Former Foreign Office perm sec calls for FCDO redundancies

Simon McDonald says the FCDO looks like “two departments stuck together”
Lord Simon McDonald speaking at the International Relations and Defence Committee

By Tevye Markson

31 Mar 2022

The Foreign, Commonwealth and Development Office needs a round of redundancies to trim down its senior ranks and create a “coherent new structure”, the former head of its predecessor department has said.

Lord Simon McDonald, who was permanent secretary at the Foreign and Commonwealth Office for five years before it merged with the Department for International Development in September 2020, said: “The top of the organisation is, in my judgement, too big.

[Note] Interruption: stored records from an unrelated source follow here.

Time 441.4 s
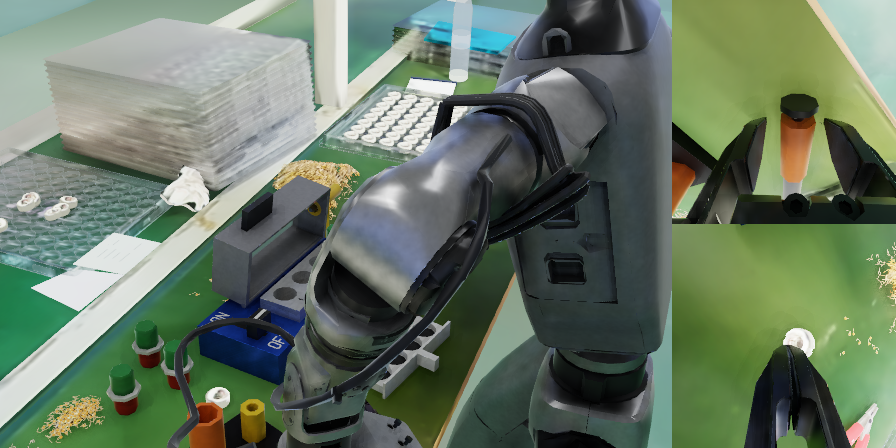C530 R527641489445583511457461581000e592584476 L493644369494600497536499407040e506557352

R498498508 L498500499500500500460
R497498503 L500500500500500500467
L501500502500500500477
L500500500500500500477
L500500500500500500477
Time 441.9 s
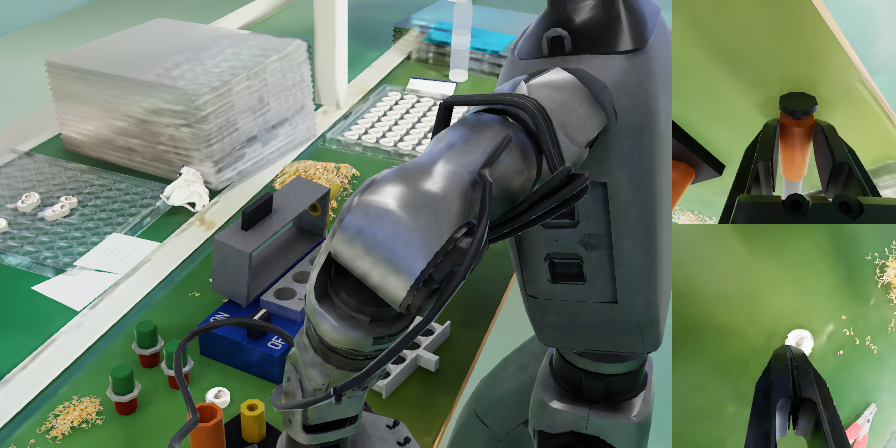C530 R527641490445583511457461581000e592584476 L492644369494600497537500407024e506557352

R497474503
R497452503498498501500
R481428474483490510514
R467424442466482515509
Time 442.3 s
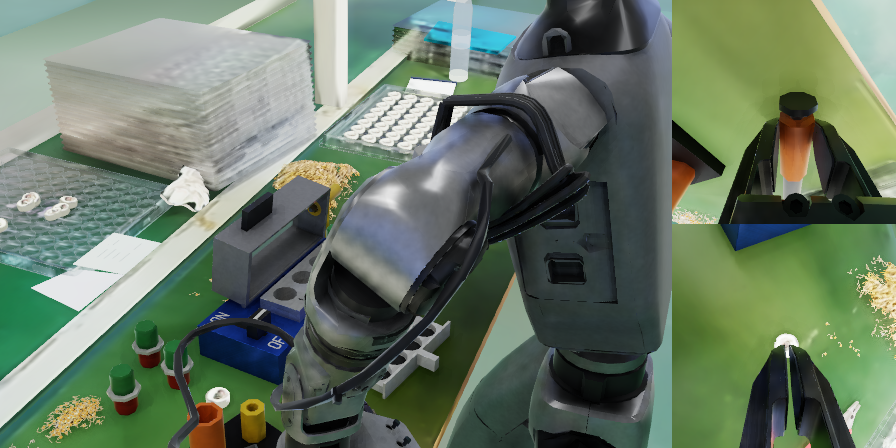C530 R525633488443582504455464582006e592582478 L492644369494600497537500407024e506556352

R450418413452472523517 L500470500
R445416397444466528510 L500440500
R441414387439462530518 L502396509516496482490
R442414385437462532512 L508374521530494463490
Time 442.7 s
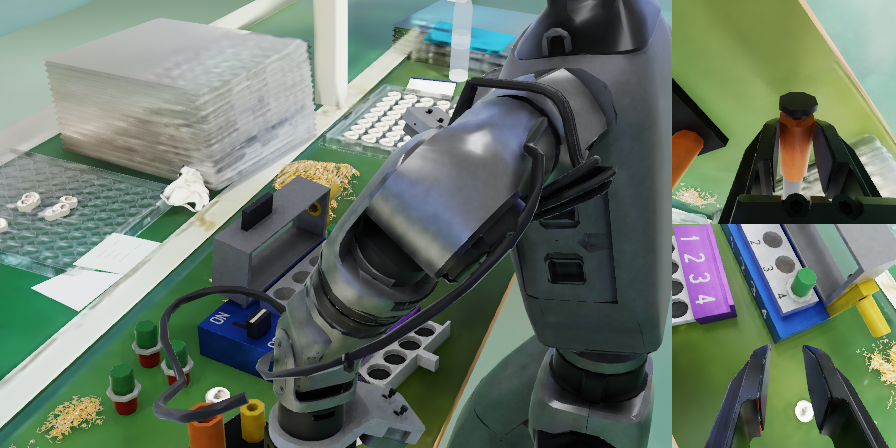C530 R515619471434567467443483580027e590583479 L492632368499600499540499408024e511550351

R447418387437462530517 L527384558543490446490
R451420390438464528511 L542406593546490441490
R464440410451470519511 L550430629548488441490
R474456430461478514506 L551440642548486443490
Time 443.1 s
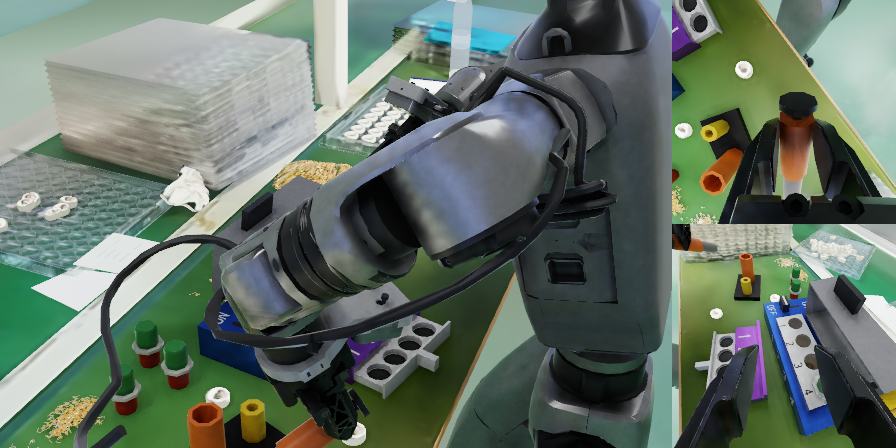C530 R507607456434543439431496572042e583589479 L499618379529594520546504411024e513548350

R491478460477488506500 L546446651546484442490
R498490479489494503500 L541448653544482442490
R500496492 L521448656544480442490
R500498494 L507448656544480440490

“There needs to be a [voluntary early severance scheme] and there needs to be a round of compulsory redundancies after that, in order for a coherent new structure to emerge. As far as I can see, none of that is in the offing.”

McDonald, speaking at the House of Lords International Relations and Defence Committee, also criticised a restructure announced earlier this month that included political director Tim Barrow’s appointment as second permanent secretary at the department.

“I was completely puzzled by this latest restructuring, which didn't seem to me to serve a strategic purpose,” he said.

“I can see a case for a second permanent secretary, but why would you take as the second permanent secretary the political director and not change that person's responsibility? If the second permanent secretary was someone who was steeped in development, that would be a rationale, if it was someone who was going to drive forward the merger, who had a corporate anchor, that would make sense, but rebadging the political director – I don’t get it.”

He also said there were “too many” director generals in the department, and questioned why the recent reshuffle had added an extra DG to its ranks and changed the roles of three others.

“One of the new ones is called director general of geopolitics and security,” he said. “I was in the Foreign Office for 38 years and I couldn’t tell you what that person is trying to do that everyone else isn’t trying to do. Surely, all DGs have those things on their mind as they do their work.”

McDonald said he thinks the restructure was driven by the crisis in Ukraine. “Maybe Ukraine will be handled more swiftly at the top as a consequence, but it does not feel strategic, it does not feel permanent, and I do not think it helps,” he said.

‘Two departments stuck together’

Asked how he felt the merger had gone, McDonald said it was “too soon to tell” whether it had been successful, but it looked like ministers had “just stuck the two departments together”.

“Clearly it is not fated to succeed but neither do I think it is fated to fail,” he said.

He noted that the merger happened under “very difficult circumstances”.

The biggest difficulty the department faced was a cut to overseas development assistance less than three months after the merger, McDonanld said. Last year ODA was reduced by more than a third, from 0.7% of UK national income to 0.5%.

“Everybody in the last 18 months has been focused on where to cut and because of certain international obligations, some cuts have been way more than a third. Some have been cut completely and others have been cut by 80%,” he said.

Ministers have maintained that the target will return to 0.7% of GNI “when the fiscal situation allows”. But Institute for Government director Bronwen Maddox, who spoke to the committee in the same session, said "you can't just switch it back on" and it will take time to restart projects.

The timing of the merger’s announcement, which came before the completion of the integrated review, and the Covid pandemic also hindered the move, McDonald said.

The integrated review – a cross-government review of defence, security and foreign policy that the prime minister said would examine how government could be structured to meet global challenges – began in February 2020. It did not conclude until last March – long after the FCO and DfID merged. McDonald said the announcement of the merger in June 2020 “anticipated” the review’s conclusions rather than allowing it to make its recommendations first.

And he said staff having to get to know each other on screen rather than in person due to the Covid-19 pandemic as they set up the new department “hugely added to the challenge”.

McDonald and Maddox both said there needs to be a culture change to bring the two wings of the department together, given the FCO and DfID’s very different aims - i.e. reducing of poverty versus increasing Britain's influence in the world.

“There has been a culture clash of these two departments,” Maddox said.

“The DfID wing has got the worst of it. You hear a lot that the DfID people feel not convinced that the department remains the right place for them.”

McDonald said: “The objective was and has to be a synthesis of cultures. A new culture has to emerge and it still is in the process of emerging.”

Earlier, Stephanie Draper of international development network Bond had told the committee that 213 staff had left since the merger and there had been a “brain drain”, but McDonald rejected this view, saying very few staff had left.